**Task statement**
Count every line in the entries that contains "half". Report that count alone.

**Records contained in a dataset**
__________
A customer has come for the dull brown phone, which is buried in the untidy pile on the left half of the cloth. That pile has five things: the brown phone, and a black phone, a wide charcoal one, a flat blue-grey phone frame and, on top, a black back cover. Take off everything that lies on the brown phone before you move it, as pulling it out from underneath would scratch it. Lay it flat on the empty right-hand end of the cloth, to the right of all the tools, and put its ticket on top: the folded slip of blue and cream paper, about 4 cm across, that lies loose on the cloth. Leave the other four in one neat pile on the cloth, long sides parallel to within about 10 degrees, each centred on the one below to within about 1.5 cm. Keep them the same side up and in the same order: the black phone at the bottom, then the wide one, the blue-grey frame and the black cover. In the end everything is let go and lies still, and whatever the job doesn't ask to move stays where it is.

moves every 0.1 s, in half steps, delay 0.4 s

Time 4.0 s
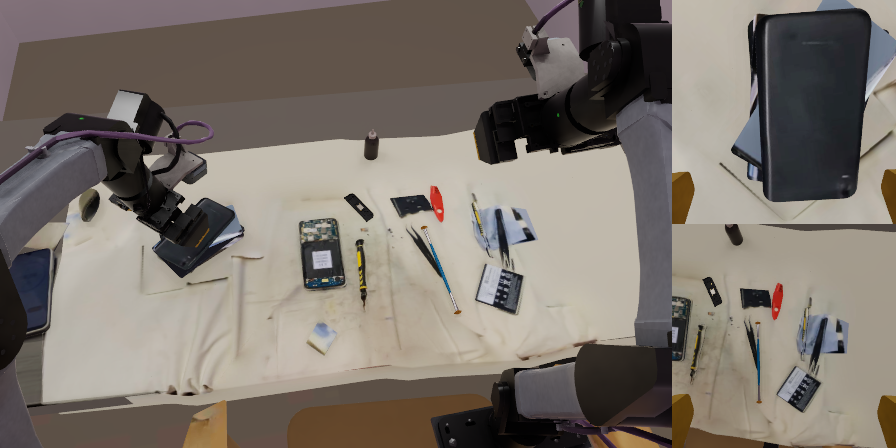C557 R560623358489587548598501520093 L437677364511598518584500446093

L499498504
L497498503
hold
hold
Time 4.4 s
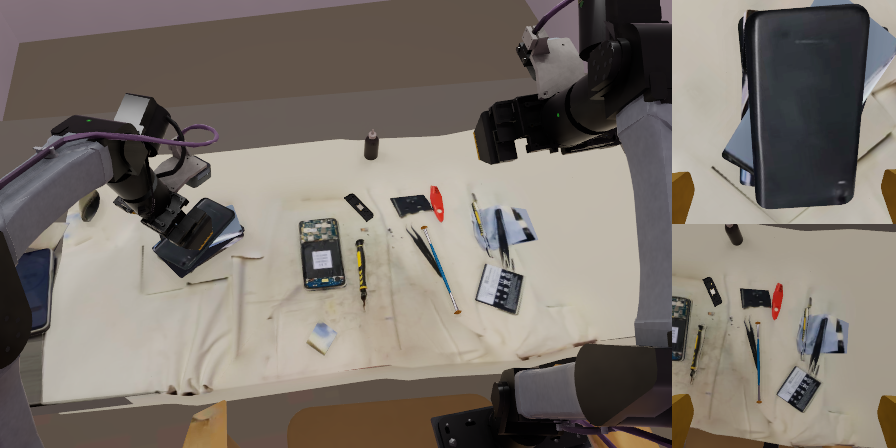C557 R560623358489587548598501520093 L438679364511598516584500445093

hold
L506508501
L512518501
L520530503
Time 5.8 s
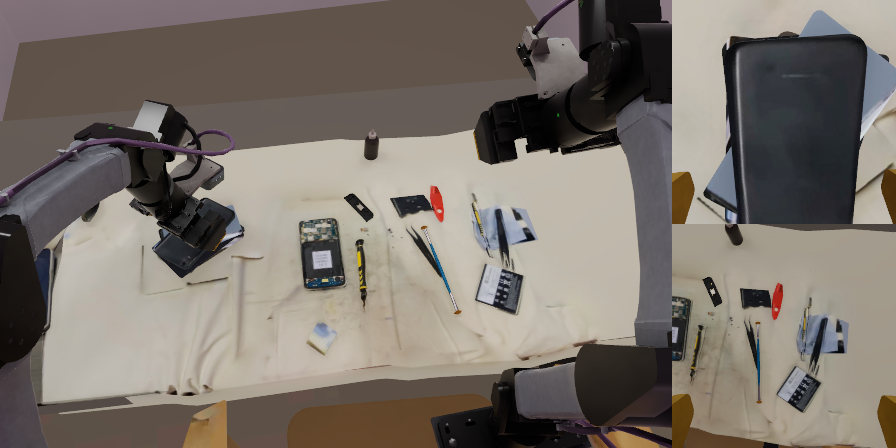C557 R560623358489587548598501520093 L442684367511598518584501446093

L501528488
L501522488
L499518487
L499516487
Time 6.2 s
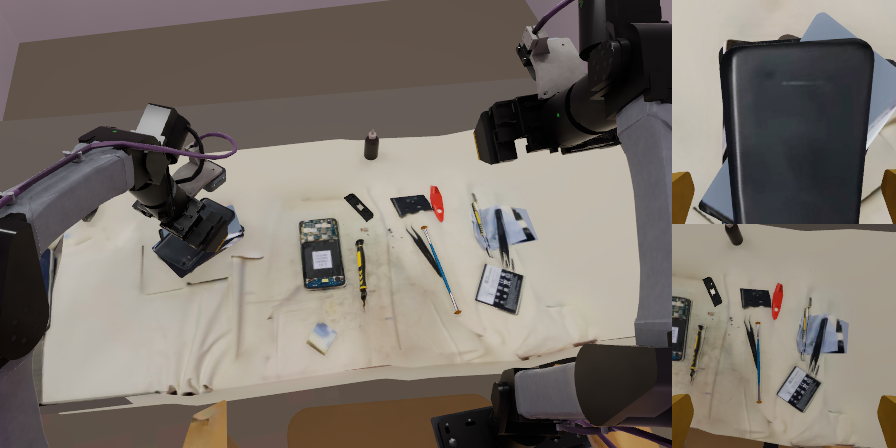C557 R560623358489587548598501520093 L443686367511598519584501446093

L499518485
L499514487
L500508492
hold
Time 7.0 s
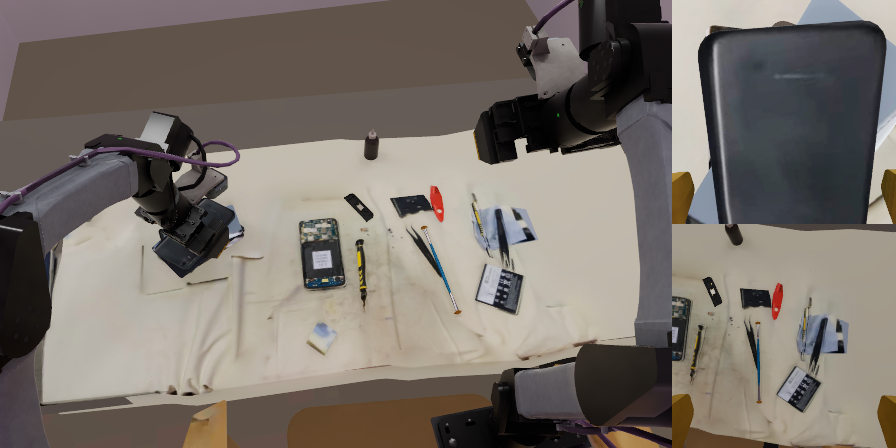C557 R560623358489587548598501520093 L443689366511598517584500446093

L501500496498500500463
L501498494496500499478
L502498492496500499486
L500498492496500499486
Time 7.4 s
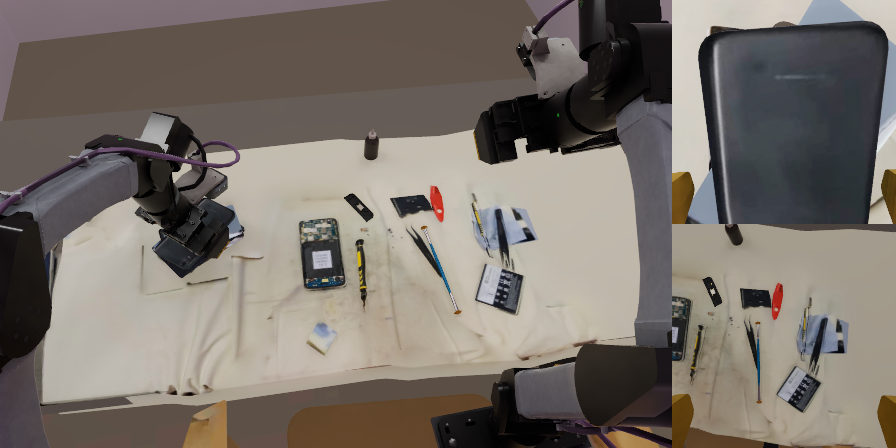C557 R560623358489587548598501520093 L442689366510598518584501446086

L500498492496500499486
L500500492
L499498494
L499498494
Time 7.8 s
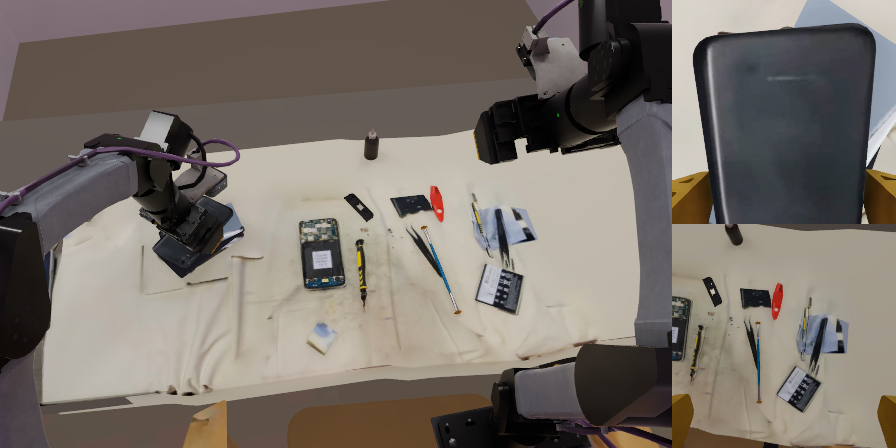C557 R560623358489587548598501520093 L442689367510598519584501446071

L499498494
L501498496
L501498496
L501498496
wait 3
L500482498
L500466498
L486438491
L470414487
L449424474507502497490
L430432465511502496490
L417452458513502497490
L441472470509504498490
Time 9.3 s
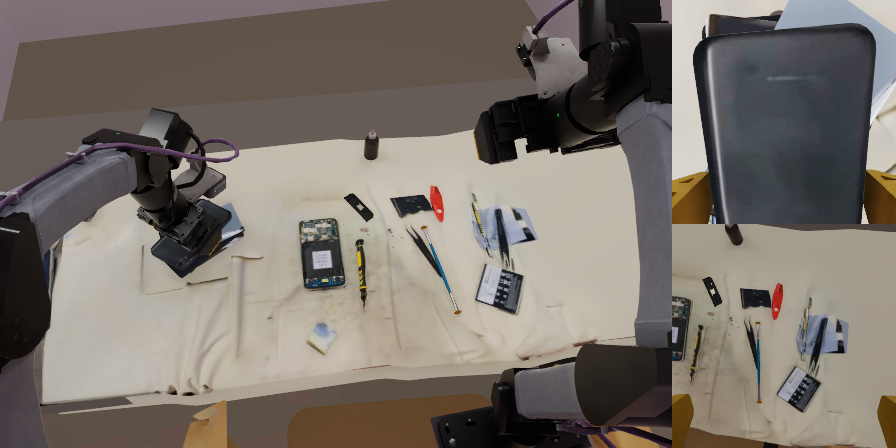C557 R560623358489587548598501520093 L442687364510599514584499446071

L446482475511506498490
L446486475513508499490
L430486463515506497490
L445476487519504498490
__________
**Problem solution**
2